А про себя подумал, что ко времени его возвращения как раз и корейка поспеет. Проглотил невольную слюну – и устремился на улицу.
Стоянка была совсем недалеко от дома. Всего-то пробежать наискосок через сквер, мимо забора какого-то автохозяйства, по «народной тропе» сквозь заросли колючего боярышника, уже терявшего листву… Подняв воротник и рыся по газону, Кадлец не заметил бесшумной тени, материализовавшейся из потёмок между редкими фонарями. Он не успел даже испугаться. Перед глазами вспыхнул ярчайший свет и тут же сменился непроницаемой, ощутимо плотной темнотой. И замдиректора погрузился в трясину небытия…
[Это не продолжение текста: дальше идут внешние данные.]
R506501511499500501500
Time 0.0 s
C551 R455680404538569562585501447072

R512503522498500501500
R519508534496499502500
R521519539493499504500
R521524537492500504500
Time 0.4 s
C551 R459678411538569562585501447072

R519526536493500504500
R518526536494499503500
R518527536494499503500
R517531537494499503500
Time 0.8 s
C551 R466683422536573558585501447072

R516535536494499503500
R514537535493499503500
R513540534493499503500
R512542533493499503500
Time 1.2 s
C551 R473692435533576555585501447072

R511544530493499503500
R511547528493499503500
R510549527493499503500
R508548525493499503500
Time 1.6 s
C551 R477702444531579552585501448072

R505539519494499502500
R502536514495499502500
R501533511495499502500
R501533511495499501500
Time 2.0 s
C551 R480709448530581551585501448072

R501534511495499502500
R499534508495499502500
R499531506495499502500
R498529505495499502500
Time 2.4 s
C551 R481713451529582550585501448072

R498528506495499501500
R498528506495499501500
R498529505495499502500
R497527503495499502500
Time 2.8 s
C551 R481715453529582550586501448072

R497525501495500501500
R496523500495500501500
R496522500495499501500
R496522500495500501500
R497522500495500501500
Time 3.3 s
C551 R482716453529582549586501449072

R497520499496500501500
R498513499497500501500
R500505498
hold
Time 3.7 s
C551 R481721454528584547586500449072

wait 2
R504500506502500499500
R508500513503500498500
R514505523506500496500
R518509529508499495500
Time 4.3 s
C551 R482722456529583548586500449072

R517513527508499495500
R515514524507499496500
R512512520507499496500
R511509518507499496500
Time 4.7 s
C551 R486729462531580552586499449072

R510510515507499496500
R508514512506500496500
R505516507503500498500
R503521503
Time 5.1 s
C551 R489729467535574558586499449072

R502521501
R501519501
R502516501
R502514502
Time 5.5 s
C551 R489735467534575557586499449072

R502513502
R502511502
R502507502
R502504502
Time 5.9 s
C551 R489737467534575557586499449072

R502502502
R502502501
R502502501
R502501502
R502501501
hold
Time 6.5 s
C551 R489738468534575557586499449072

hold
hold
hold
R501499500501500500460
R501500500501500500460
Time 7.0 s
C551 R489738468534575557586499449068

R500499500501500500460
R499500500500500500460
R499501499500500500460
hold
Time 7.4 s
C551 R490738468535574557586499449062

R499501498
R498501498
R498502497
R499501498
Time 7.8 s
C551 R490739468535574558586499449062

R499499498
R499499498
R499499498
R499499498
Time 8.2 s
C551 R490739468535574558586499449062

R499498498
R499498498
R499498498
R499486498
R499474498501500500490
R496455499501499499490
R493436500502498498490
Очнулся Андрей Александрович от холода и дурноты. И самым первым, что он осознал, была полная неестественность положения тела. Он испуганно открыл глаза, вернее, с трудом разлепил их. Он висел вниз головой, с руками, беспощадно скрученными за спиной, совершенно голый, привязанный за широко раскинутые ноги тонкими путами, больно врезавшимися в щиколотки. Едва он успел проморгаться, как в лицо ему упёрся луч сильного фонаря. Резко щелкнула пружина выкидного ножа, и из темноты прозвучал негромкий мужской голос:
– По душам поговорим?
Это было так страшно, что Андрей Александрович неконтролируемо описался. Тёплая струйка побежала по его животу, по груди, наконец по подбородку… закапала на высохшую листву…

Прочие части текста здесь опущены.